In this class, each agent stores its own Q-value and an object that provides a source for the Q-values of other agents. This allows the storage of Q-values to vary so that an agent can store the Q-values forall other agents, or the map can provide access to the Q-values stored by other MultiAgentQLearning agents in the world so that only one copy of each agent's Q-value is ever stored. In the case of the latter, all agents should be implementing the same solution concept learning algorithm. Otherwise, each agent should maintain their own set of Q-values.
After an agent observes an outcome, it determines the change in Q-value. However, the agent will not actually update its Q-value to the new value until it is asked for its next action (getAction(State)) or until the gameTerminated() message is sent.

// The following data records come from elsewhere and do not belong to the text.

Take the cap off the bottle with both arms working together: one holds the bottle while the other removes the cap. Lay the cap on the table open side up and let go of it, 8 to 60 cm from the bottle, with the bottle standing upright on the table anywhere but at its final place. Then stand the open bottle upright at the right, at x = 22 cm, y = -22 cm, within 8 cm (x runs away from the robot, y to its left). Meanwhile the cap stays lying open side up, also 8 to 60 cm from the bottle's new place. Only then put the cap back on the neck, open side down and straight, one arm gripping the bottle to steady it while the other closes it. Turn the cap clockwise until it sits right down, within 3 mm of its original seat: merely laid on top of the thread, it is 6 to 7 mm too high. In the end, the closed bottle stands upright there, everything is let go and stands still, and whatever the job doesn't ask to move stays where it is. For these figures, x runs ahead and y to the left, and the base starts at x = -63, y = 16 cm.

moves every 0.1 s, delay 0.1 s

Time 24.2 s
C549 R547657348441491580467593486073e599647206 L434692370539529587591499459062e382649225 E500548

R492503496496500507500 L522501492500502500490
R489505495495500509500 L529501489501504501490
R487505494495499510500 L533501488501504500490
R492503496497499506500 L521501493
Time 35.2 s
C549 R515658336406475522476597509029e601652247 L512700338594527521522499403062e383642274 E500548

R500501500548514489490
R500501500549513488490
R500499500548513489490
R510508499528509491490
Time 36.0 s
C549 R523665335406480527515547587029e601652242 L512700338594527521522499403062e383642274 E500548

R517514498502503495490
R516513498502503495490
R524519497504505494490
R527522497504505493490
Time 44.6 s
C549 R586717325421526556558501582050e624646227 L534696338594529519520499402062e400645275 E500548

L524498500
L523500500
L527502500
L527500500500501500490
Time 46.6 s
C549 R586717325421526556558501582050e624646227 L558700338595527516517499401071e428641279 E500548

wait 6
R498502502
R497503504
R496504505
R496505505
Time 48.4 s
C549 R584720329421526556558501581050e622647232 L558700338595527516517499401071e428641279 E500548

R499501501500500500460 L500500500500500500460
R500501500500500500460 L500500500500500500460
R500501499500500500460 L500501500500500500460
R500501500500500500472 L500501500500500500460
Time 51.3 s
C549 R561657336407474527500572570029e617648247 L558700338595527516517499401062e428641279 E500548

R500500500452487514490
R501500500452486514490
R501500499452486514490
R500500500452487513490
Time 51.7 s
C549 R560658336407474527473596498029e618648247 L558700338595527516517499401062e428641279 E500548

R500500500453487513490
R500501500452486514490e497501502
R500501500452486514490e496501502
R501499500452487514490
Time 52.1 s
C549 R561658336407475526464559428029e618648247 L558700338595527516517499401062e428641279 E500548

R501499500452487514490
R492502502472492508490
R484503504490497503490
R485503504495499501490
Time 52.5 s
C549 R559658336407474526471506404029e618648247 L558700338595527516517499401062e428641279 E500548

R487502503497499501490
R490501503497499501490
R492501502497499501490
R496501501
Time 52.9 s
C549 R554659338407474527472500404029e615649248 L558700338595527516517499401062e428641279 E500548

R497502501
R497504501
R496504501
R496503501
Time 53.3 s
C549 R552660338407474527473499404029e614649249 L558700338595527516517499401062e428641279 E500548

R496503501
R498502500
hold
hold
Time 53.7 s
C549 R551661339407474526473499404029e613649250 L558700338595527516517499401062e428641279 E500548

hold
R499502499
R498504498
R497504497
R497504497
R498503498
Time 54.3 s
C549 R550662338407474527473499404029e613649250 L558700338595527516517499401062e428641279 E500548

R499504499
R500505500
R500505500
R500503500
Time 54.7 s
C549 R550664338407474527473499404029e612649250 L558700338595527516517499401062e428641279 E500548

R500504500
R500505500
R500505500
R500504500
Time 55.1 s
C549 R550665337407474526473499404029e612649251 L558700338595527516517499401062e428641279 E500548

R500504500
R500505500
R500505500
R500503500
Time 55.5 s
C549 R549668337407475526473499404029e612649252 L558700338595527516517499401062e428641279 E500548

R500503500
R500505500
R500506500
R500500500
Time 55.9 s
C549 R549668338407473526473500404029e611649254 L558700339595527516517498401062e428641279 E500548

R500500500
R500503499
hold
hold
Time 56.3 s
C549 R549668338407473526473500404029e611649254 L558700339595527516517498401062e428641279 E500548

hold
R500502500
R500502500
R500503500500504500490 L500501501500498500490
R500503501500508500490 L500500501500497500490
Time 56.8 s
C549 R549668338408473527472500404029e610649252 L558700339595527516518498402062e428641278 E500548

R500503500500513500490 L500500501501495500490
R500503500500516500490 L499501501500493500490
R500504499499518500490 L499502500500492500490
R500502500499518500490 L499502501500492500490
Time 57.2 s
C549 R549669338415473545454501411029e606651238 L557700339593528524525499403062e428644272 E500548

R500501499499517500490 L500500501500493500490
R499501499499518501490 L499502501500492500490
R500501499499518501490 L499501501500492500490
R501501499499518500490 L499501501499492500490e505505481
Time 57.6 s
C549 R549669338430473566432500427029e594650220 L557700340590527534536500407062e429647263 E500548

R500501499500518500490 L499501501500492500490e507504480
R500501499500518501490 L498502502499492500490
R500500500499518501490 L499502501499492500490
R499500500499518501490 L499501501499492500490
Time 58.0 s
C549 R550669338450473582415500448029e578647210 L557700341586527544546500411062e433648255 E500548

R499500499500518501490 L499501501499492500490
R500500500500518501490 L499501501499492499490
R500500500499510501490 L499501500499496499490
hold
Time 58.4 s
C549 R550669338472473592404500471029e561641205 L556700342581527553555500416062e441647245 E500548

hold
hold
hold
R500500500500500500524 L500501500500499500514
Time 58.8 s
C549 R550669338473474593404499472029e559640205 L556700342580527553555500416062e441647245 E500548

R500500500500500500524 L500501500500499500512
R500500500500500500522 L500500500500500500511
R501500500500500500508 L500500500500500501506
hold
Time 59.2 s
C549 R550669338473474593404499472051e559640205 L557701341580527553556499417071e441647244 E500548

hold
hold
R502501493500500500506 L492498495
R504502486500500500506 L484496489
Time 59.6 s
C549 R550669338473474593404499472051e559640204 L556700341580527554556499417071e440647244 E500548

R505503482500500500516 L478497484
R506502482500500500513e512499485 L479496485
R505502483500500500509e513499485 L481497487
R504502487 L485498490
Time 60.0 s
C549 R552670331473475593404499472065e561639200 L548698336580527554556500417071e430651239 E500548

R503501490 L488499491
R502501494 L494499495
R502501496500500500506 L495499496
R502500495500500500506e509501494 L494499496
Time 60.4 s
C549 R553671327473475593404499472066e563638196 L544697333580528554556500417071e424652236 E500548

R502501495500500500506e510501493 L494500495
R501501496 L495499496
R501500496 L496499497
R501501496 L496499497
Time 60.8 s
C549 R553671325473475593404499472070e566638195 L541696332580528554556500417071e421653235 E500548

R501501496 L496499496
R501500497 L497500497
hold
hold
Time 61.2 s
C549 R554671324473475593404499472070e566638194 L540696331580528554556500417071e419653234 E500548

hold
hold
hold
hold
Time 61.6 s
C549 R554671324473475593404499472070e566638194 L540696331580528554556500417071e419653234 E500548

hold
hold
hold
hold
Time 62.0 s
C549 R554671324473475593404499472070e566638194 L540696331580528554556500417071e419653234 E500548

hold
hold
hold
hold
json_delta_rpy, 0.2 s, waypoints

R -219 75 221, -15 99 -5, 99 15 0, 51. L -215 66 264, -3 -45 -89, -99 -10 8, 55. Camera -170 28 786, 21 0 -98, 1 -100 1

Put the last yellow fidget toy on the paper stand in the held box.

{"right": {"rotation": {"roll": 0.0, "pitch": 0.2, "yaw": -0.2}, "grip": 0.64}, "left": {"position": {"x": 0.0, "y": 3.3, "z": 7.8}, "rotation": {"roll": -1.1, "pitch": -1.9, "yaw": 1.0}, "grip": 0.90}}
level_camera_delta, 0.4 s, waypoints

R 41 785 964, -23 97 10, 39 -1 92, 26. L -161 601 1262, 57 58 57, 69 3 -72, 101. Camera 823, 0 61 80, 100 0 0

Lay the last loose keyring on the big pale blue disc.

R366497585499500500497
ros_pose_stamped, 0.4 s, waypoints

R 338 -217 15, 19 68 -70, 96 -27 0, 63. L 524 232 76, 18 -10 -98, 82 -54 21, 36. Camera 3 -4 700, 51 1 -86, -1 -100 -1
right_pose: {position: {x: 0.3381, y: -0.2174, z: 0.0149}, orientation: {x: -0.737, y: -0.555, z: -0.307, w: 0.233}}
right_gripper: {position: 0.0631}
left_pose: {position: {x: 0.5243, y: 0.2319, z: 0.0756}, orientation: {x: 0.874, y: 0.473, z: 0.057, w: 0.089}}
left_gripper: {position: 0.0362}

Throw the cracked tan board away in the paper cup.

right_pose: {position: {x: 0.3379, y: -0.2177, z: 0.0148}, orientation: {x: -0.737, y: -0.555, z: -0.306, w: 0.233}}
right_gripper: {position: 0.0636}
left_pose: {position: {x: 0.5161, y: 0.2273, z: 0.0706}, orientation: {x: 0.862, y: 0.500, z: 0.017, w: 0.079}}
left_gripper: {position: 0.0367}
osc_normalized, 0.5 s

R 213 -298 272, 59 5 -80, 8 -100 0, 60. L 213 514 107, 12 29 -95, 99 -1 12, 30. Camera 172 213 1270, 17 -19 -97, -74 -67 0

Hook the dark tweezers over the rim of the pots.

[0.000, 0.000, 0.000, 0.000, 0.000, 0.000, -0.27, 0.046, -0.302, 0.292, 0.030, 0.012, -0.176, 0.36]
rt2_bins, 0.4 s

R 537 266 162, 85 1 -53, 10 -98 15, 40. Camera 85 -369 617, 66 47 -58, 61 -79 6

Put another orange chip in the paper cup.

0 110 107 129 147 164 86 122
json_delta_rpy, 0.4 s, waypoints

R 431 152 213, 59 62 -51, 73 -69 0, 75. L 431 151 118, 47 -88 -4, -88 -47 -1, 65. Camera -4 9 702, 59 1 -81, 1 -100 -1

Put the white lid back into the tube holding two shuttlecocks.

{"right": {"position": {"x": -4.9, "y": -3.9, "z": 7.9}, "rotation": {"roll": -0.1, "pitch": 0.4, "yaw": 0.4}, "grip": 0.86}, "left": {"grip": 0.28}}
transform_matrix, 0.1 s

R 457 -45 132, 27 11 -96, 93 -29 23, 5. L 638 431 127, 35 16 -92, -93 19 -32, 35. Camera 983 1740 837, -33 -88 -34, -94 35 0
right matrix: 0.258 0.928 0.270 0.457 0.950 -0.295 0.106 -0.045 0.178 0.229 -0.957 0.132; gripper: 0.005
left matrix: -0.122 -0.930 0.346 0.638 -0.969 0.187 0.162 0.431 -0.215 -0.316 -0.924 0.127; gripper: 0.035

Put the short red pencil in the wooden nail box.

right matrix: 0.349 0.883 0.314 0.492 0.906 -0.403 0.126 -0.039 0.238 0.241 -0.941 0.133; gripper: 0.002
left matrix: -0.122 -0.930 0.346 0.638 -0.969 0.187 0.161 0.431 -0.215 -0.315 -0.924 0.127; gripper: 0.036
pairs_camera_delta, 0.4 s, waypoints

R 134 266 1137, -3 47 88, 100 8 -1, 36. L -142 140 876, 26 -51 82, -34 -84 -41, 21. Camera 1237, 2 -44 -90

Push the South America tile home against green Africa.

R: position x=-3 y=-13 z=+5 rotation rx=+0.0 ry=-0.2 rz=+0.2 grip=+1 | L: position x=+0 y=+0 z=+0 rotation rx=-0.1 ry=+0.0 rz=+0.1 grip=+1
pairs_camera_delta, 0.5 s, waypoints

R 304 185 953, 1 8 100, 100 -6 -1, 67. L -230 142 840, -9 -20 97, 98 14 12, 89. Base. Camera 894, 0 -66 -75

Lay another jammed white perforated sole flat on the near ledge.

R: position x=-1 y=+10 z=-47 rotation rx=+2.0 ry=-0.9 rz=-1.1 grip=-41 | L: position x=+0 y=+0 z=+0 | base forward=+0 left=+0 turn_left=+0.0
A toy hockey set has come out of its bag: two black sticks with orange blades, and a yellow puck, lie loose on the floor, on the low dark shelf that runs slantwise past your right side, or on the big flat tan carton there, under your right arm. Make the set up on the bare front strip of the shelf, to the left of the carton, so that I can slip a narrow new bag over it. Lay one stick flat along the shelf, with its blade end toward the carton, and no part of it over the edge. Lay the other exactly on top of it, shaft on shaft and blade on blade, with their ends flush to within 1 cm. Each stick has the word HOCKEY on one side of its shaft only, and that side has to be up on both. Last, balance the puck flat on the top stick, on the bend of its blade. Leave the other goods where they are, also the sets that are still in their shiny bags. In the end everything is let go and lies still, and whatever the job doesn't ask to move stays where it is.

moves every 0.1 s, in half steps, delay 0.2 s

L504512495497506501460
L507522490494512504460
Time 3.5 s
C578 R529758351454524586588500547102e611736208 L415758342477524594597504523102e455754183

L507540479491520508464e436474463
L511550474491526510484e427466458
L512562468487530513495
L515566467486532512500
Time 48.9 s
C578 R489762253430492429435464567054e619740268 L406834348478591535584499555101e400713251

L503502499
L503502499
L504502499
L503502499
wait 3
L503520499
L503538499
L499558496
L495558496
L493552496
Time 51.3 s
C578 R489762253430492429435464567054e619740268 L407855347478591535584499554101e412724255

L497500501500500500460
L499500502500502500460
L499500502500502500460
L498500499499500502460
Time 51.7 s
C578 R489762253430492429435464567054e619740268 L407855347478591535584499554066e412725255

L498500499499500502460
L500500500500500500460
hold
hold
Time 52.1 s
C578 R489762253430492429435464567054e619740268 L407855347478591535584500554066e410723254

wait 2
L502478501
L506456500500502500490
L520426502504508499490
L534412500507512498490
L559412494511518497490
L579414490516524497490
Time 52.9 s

Q-value updates are delayed in this way because if Q-values for each agent are shared and distributed among the agents, this ensures that the Q-values are all updated after the next Q-value has been determined for each agent.
In general the learning policy followed by this agent should reflect the needs of the solution concept being learned. For instance, CoCo-Q should use some variant of a maximum wellfare joint policy.
The learning policy and its underlining joint policy will automatically be told that this agent is its target agent, the agent definitions in the world, and that this agent is the Q-source provider of the joint policy MAQSourcePolicy. If the set joint policy is not an instance of MAQSourcePolicy, then an exception will be thrown.

Author:

James MacGlashan; adapted from code provided by Esha Gosh, John Meehan, Michalis Michaelidis

Field Summary

Fields
Modifier and Type	Field and Description
`protected SGBackupOperator`	`backupOperator` The backup operator that defines the solution concept being learned
`protected double`	`discount` The discount factor
`protected StateHashFactory`	`hashingFactory` The state hashing factory used to index Q-values by state
`protected PolicyFromJointPolicy`	`learningPolicy` The learning policy to be followed
`protected LearningRate`	`learningRate` The learning rate for updating Q-values
`protected QSourceForSingleAgent`	`myQSource` This agent's Q-value source
`protected boolean`	`needsToUpdateQValue` Whether the agent needs to update its Q-values from a recent experience
`protected double`	`nextQValue` The new Q-value to which the last Q-value needs to be udpated
`protected ValueFunctionInitialization`	`qInit` The Q-value initialization to use
`protected AgentQSourceMap`	`qSourceMap` The object that maps to other agent's Q-value sources
`protected JAQValue`	`qToUpdate` Which Q-value object needs to be updated
`protected boolean`	`queryOtherAgentsQSource` Whether this agent is using the Q-values stored by other agents in the world rather than keeping a separate copy of the Q-values for each agent itself.
`protected int`	`totalNumberOfSteps` The total number of learning steps performed by this agent.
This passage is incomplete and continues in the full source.